Prediction of Compressive Strength of In

Prediction of Compressive Strength of In-Situ Concrete
Based on Mixture Proportions
Jee Namyong*1, Yoon Sangchun2 and Cho Hongbum3
1
2
Assistant Professor, Department of Architectural Engineering, Hanyang University, Korea
Assistant Professor, Department of Architectural Engineering, Kyeongju University, Korea
3
Ph. D. Candidate, Department of Architectural Engineering, Hanyang University, Korea
Abstract
This paper presents the regression equation for predicting compressive strength of in-situ concrete. For this
purpose, this study used the data of mixture proportions of ready-mixed concrete and test results of compressive
strength at construction sites.
This study used 1442 compressive strength test results obtained from the specimens having 59 different
kinds of mixtures with specified compressive strength of 18~27MPa, water-cement ratio of 0.39~0.62, maximum
aggregate size of 25mm, and slump of 12~15cm.

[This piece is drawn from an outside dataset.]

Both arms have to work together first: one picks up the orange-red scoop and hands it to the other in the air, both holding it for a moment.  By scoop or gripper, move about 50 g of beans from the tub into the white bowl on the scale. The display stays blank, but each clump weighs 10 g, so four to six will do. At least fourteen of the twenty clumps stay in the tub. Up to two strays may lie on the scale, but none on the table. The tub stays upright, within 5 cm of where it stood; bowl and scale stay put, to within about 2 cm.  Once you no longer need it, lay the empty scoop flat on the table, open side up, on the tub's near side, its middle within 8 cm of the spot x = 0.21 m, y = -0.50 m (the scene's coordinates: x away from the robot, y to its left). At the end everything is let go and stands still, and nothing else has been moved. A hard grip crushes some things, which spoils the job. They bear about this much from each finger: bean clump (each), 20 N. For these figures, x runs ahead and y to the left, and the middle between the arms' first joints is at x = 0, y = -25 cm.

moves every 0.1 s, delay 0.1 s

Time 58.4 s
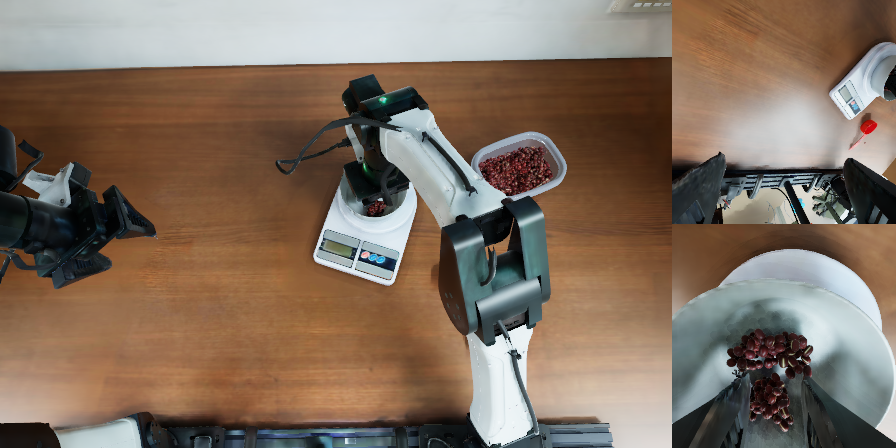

Principal factors that influence compressive strength of concrete are selected by a correlation analysis, and
then the multiple linear regression analysis is carried out for predicting compressive strength according to
water-cement ratio or cement-water ratio, cement contents and cement-aggregate ratio.
Keywords: mix proportions; correlation analysis; multiple linear regression analysis; prediction of compressive strength
1. Introduction
1.1 Background and Significance
Ready-mixed concrete (RMC) was first produced
through RMC plant constructed by J. H. Magen in
Germany in 1903, but was not settled at that time because
of segregation on carrying. Together with development
of agitator equipments in 1926, RMC had grown steadily.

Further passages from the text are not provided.